10:00pm, Tue 4 Mar 2014
Wendy House starts building its world while we waited outside Salad Days: we’re presented with a flyer that details a set of Law Reforms instigated “[i]n response to recent violence”. The mandatory 7pm-to-7am curfew, and the monitoring of all communications, caught my eye… and thoughts inspired by those words were simmering in my mind when we were permitted entry into the performance space.
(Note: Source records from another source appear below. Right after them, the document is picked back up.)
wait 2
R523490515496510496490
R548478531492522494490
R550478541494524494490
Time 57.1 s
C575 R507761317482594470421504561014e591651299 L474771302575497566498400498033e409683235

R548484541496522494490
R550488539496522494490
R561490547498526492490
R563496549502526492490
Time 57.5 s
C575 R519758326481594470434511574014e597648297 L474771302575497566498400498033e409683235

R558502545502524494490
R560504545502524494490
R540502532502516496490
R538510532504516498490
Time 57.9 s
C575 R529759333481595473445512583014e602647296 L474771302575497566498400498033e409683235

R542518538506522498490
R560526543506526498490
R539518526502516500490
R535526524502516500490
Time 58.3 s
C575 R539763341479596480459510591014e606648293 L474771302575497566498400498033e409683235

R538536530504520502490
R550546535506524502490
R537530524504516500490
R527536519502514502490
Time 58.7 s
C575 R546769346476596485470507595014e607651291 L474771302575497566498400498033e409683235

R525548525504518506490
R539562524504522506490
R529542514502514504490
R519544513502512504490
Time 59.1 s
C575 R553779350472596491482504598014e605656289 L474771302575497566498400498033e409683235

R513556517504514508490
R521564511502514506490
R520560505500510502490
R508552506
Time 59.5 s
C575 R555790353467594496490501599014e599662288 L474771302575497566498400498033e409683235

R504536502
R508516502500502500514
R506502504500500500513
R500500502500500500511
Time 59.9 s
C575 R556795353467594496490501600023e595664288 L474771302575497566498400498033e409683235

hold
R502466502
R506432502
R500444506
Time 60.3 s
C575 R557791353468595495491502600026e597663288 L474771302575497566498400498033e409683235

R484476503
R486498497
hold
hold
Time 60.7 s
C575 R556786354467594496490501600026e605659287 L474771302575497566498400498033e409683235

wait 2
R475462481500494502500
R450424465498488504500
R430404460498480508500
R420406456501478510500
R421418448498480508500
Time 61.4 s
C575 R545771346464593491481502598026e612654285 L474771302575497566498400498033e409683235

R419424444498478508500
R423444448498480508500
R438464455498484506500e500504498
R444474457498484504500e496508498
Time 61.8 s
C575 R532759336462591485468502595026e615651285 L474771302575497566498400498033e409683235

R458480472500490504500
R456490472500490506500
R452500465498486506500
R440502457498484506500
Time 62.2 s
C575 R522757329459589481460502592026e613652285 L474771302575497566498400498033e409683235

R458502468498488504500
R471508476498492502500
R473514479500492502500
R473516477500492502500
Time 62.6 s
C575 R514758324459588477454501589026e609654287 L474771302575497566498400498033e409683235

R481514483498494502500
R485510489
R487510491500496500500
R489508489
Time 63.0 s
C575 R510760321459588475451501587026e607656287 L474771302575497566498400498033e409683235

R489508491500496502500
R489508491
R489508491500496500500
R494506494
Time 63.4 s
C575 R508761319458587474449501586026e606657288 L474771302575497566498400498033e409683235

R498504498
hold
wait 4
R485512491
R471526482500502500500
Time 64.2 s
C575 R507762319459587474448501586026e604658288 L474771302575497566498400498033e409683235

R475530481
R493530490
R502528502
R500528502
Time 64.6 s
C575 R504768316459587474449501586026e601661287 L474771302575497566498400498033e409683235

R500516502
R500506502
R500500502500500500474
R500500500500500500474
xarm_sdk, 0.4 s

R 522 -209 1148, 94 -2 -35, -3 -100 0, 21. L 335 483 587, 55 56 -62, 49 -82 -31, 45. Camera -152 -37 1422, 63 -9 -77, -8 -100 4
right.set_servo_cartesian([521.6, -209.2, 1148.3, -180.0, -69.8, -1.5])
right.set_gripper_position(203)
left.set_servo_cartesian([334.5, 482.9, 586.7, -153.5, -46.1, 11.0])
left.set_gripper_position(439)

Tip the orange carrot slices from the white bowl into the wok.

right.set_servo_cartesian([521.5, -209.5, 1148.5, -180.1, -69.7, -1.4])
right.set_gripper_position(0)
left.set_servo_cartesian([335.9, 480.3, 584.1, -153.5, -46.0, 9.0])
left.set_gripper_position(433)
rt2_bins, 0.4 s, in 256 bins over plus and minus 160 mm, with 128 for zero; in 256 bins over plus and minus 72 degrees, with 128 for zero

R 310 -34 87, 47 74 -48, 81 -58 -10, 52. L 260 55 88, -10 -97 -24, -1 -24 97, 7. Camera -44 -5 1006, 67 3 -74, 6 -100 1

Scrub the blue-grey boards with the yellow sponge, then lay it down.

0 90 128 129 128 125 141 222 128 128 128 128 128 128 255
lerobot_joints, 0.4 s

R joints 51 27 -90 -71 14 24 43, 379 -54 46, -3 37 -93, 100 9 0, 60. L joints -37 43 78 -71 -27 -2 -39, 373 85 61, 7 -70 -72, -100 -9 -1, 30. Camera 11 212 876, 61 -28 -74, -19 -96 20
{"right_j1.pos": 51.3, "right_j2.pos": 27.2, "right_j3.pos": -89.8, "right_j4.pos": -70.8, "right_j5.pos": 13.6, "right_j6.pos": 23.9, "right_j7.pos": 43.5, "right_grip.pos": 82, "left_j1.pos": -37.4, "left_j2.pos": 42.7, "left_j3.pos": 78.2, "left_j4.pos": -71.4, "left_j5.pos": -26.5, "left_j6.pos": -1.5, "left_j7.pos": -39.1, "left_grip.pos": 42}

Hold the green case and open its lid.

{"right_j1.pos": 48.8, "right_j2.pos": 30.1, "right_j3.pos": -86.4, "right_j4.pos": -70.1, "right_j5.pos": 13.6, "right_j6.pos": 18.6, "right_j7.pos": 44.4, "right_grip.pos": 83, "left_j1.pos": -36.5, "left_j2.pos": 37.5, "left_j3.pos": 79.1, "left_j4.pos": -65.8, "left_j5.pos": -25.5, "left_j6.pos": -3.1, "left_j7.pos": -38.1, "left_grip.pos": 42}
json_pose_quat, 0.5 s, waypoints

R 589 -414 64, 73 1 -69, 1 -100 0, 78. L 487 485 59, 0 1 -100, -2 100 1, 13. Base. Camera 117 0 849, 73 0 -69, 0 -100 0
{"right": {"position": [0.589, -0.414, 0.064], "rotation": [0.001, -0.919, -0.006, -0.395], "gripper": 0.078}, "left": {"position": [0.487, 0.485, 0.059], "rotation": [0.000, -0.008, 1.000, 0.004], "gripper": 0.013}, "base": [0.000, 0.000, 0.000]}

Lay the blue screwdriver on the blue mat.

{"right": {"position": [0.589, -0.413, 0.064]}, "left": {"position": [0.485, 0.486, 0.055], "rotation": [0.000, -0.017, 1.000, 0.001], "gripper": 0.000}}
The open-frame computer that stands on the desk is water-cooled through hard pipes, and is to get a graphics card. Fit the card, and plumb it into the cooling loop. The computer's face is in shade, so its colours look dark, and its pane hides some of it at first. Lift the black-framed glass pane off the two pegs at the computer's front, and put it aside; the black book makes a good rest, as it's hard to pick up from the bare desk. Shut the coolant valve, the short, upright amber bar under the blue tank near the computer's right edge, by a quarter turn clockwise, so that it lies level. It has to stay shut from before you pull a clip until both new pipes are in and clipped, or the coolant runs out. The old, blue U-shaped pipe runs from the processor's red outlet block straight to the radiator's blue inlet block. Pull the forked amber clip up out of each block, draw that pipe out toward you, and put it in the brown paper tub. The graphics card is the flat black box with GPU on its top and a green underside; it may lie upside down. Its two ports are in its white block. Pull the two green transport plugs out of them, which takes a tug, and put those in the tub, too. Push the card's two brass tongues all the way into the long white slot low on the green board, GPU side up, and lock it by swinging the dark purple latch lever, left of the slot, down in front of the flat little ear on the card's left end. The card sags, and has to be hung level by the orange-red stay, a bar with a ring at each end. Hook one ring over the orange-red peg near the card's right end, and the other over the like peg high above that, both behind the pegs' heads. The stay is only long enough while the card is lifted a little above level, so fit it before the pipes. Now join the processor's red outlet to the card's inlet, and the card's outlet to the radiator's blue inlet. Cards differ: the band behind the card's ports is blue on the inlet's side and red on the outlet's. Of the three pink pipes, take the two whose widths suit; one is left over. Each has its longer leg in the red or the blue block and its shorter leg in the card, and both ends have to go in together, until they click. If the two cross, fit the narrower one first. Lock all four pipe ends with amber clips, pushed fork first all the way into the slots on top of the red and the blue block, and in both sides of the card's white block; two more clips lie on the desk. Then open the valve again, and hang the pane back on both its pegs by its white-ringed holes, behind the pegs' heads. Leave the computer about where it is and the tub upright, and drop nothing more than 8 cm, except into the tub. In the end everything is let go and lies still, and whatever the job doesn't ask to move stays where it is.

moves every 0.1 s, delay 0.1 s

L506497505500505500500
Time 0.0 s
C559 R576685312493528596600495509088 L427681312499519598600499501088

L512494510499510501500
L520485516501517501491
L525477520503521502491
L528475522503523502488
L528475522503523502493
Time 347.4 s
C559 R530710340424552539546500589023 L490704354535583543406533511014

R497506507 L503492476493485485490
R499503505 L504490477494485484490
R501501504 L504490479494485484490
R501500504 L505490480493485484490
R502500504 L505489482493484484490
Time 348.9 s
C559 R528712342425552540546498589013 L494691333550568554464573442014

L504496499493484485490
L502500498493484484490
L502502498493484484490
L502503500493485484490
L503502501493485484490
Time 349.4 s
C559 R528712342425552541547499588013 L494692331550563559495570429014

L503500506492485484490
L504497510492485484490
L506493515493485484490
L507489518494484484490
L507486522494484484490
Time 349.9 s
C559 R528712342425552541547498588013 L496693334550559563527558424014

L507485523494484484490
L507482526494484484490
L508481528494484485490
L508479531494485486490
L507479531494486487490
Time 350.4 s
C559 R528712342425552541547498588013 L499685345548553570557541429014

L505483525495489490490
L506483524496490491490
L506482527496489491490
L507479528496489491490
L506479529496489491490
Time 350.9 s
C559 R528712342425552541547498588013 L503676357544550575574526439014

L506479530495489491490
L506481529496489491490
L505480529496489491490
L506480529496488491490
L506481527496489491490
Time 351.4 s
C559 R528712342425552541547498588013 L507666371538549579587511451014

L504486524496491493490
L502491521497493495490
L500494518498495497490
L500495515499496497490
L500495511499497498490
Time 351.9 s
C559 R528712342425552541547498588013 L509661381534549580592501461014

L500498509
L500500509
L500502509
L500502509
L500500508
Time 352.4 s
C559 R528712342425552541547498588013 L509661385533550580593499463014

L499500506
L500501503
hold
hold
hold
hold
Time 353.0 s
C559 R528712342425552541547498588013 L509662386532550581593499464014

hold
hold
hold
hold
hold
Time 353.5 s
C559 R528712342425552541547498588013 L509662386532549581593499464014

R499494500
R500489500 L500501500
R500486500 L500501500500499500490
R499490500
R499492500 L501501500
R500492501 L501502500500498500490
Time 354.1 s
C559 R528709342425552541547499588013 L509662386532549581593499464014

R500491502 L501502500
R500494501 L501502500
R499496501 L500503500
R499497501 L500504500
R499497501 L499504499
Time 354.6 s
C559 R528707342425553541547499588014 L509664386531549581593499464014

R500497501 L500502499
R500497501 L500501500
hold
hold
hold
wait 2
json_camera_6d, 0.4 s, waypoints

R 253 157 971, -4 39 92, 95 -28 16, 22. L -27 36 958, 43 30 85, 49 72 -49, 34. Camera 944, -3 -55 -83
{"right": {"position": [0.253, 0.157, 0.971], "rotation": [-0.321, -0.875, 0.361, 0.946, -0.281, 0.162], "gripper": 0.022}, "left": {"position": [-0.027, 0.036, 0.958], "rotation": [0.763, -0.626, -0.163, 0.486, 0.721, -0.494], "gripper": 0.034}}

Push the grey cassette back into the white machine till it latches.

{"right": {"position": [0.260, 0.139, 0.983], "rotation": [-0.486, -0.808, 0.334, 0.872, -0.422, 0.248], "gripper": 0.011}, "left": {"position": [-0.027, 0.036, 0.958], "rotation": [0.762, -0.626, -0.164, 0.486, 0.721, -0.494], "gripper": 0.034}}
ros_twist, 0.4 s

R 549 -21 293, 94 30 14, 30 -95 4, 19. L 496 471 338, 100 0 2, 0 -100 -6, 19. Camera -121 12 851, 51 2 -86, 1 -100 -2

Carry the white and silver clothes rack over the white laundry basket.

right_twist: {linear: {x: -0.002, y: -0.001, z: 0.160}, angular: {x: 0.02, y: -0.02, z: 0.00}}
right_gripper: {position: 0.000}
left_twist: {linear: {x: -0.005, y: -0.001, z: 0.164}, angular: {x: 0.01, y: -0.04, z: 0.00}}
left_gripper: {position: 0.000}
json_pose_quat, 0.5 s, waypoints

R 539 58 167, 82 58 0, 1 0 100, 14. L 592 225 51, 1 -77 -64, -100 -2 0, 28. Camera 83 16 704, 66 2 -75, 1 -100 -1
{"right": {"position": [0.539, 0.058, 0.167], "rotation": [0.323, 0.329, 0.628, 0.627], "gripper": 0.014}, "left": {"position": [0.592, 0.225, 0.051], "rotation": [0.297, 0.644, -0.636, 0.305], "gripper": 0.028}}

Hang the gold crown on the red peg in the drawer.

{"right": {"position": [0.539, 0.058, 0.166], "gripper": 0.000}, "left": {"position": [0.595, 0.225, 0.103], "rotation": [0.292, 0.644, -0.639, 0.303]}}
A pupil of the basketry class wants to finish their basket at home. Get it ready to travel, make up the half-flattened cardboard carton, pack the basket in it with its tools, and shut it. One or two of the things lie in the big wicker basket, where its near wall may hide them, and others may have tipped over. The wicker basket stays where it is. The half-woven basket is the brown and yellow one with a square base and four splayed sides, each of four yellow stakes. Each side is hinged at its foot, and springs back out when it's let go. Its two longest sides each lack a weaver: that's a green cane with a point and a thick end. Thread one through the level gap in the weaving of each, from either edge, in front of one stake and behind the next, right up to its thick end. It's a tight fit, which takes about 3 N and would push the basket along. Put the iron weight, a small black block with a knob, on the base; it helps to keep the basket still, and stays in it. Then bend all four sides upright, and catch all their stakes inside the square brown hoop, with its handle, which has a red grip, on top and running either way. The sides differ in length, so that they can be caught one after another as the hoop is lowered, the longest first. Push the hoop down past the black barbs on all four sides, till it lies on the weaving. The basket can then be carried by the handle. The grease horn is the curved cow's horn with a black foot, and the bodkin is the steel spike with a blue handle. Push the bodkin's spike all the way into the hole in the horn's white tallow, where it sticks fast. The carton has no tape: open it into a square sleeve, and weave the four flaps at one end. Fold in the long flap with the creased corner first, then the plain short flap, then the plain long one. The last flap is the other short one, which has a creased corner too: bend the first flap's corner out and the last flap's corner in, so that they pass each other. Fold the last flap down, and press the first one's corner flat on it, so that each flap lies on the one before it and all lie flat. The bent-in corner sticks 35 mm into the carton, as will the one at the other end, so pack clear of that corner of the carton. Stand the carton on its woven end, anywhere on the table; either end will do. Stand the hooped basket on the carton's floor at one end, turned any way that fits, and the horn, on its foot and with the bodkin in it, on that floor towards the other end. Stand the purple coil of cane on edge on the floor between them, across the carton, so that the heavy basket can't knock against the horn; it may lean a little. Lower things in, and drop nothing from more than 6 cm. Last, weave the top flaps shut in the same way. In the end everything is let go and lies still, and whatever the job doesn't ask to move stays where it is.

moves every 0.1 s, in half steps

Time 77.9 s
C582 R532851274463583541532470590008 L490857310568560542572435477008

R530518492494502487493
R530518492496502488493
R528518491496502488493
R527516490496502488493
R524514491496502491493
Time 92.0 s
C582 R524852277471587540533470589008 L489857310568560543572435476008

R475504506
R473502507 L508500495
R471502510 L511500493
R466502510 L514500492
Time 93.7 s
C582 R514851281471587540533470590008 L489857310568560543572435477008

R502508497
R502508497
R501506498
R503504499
The room is trashed. The windows are covered, there’s newspaper strewn everywhere, and there’s a torn sofa, foam rotten and oily, along one wall; audience seating is on crates and broken chairs and tatty cushions. On one side of the room, waiting for the audience to quietly file in, is a young man teenager, pensive and nervous and nail-biting; on the other, a similarly aged girl, oblivious to the mood around her, happily kicking her legs as she sat, probably singing softly and sweetly to herself. With the audience nervously seated around the edge of the room – I was “lucky” enough to get a spot on the sticky sofa – the guy started checking the room, roughly searching for… something.
The girl (Carla, seventeen years young and far more naïve than that due to her privileged upbringing) and the guy (Sebastian, punkish and angry, his perpetual distrust seemingly a product of his tougher youth under a struggling single mum) constantly bicker as he performs his check, but the animosity is terribly one-sided; Sebastian’s anger is fuelled by the Law Reforms and, as they hide out in this house together to escape the curfew, his anti-authority ranting is of little interest to Carla, who continues to believe that everything will Just Work Out.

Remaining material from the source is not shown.